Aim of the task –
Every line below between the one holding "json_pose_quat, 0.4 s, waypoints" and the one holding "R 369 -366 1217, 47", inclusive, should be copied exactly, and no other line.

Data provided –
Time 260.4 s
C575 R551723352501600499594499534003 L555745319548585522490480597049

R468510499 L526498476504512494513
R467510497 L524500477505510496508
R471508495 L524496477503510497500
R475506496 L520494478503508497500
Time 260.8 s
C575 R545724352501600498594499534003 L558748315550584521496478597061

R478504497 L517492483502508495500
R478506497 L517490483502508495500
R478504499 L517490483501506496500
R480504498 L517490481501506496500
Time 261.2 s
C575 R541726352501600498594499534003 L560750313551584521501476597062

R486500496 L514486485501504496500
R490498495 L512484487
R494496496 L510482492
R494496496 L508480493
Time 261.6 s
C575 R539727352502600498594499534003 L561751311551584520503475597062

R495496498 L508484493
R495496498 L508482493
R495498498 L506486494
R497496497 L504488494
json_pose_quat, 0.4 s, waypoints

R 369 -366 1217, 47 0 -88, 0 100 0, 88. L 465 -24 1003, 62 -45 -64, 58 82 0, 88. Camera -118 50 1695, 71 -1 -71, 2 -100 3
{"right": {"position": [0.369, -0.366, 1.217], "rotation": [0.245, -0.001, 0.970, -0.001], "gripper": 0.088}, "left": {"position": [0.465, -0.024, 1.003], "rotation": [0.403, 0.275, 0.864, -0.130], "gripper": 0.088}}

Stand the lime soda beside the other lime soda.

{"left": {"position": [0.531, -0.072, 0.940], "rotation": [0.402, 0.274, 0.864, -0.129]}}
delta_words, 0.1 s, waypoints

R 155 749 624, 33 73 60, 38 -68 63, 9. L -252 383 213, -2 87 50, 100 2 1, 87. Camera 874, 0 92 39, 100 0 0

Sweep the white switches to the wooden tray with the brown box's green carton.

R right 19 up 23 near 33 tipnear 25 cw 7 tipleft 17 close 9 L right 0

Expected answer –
json_pose_quat, 0.4 s, waypoints

R 369 -366 1217, 47 0 -88, 0 100 0, 88. L 465 -24 1003, 62 -45 -64, 58 82 0, 88. Camera -118 50 1695, 71 -1 -71, 2 -100 3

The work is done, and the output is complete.